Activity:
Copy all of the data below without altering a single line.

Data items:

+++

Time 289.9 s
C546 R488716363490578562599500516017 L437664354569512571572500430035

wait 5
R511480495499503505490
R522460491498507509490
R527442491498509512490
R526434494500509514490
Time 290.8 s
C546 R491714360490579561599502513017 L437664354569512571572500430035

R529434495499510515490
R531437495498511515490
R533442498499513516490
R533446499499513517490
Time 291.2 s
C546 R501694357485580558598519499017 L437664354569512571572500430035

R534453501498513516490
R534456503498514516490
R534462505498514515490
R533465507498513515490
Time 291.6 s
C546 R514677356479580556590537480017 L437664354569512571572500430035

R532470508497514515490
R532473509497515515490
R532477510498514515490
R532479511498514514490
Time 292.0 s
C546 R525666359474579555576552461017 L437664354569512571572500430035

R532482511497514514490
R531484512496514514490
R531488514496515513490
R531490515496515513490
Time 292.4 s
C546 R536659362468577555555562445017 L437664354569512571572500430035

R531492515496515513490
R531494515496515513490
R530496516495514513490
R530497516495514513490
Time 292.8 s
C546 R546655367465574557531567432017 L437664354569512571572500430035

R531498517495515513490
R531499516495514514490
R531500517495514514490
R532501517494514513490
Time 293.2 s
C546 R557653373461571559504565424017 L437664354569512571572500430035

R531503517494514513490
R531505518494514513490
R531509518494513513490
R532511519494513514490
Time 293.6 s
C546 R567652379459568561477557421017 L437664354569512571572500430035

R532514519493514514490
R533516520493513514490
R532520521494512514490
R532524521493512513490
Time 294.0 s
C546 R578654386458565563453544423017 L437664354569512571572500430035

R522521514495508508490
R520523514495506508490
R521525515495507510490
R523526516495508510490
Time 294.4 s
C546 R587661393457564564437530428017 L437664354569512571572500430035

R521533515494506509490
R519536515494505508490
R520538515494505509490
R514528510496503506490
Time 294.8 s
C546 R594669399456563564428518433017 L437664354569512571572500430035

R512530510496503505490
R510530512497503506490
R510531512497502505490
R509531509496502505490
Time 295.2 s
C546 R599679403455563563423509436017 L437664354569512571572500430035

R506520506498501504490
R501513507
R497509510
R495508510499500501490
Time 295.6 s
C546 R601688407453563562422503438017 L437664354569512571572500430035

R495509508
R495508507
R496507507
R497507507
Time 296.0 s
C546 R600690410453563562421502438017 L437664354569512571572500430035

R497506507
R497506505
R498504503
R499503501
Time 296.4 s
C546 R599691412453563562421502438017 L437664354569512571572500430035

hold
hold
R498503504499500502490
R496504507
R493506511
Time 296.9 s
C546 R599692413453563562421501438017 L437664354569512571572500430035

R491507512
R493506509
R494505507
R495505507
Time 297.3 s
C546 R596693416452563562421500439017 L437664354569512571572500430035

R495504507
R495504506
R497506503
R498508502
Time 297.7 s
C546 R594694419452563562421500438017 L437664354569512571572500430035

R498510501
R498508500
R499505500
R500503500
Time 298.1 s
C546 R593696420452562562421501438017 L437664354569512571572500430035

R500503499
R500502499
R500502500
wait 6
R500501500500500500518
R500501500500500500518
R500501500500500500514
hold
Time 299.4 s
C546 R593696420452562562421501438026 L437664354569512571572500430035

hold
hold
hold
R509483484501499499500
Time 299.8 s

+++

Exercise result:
Time 289.9 s
C546 R488716363490578562599500516017 L437664354569512571572500430035

wait 5
R511480495499503505490
R522460491498507509490
R527442491498509512490
R526434494500509514490
Time 290.8 s
C546 R491714360490579561599502513017 L437664354569512571572500430035

R529434495499510515490
R531437495498511515490
R533442498499513516490
R533446499499513517490
Time 291.2 s
C546 R501694357485580558598519499017 L437664354569512571572500430035

R534453501498513516490
R534456503498514516490
R534462505498514515490
R533465507498513515490
Time 291.6 s
C546 R514677356479580556590537480017 L437664354569512571572500430035

R532470508497514515490
R532473509497515515490
R532477510498514515490
R532479511498514514490
Time 292.0 s
C546 R525666359474579555576552461017 L437664354569512571572500430035

R532482511497514514490
R531484512496514514490
R531488514496515513490
R531490515496515513490
Time 292.4 s
C546 R536659362468577555555562445017 L437664354569512571572500430035

R531492515496515513490
R531494515496515513490
R530496516495514513490
R530497516495514513490
Time 292.8 s
C546 R546655367465574557531567432017 L437664354569512571572500430035

R531498517495515513490
R531499516495514514490
R531500517495514514490
R532501517494514513490
Time 293.2 s
C546 R557653373461571559504565424017 L437664354569512571572500430035

R531503517494514513490
R531505518494514513490
R531509518494513513490
R532511519494513514490
Time 293.6 s
C546 R567652379459568561477557421017 L437664354569512571572500430035

R532514519493514514490
R533516520493513514490
R532520521494512514490
R532524521493512513490
Time 294.0 s
C546 R578654386458565563453544423017 L437664354569512571572500430035

R522521514495508508490
R520523514495506508490
R521525515495507510490
R523526516495508510490
Time 294.4 s
C546 R587661393457564564437530428017 L437664354569512571572500430035

R521533515494506509490
R519536515494505508490
R520538515494505509490
R514528510496503506490
Time 294.8 s
C546 R594669399456563564428518433017 L437664354569512571572500430035

R512530510496503505490
R510530512497503506490
R510531512497502505490
R509531509496502505490
Time 295.2 s
C546 R599679403455563563423509436017 L437664354569512571572500430035

R506520506498501504490
R501513507
R497509510
R495508510499500501490
Time 295.6 s
C546 R601688407453563562422503438017 L437664354569512571572500430035

R495509508
R495508507
R496507507
R497507507
Time 296.0 s
C546 R600690410453563562421502438017 L437664354569512571572500430035

R497506507
R497506505
R498504503
R499503501
Time 296.4 s
C546 R599691412453563562421502438017 L437664354569512571572500430035

hold
hold
R498503504499500502490
R496504507
R493506511
Time 296.9 s
C546 R599692413453563562421501438017 L437664354569512571572500430035

R491507512
R493506509
R494505507
R495505507
Time 297.3 s
C546 R596693416452563562421500439017 L437664354569512571572500430035

R495504507
R495504506
R497506503
R498508502
Time 297.7 s
C546 R594694419452563562421500438017 L437664354569512571572500430035

R498510501
R498508500
R499505500
R500503500
Time 298.1 s
C546 R593696420452562562421501438017 L437664354569512571572500430035

R500503499
R500502499
R500502500
wait 6
R500501500500500500518
R500501500500500500518
R500501500500500500514
hold
Time 299.4 s
C546 R593696420452562562421501438026 L437664354569512571572500430035

hold
hold
hold
R509483484501499499500
Time 299.8 s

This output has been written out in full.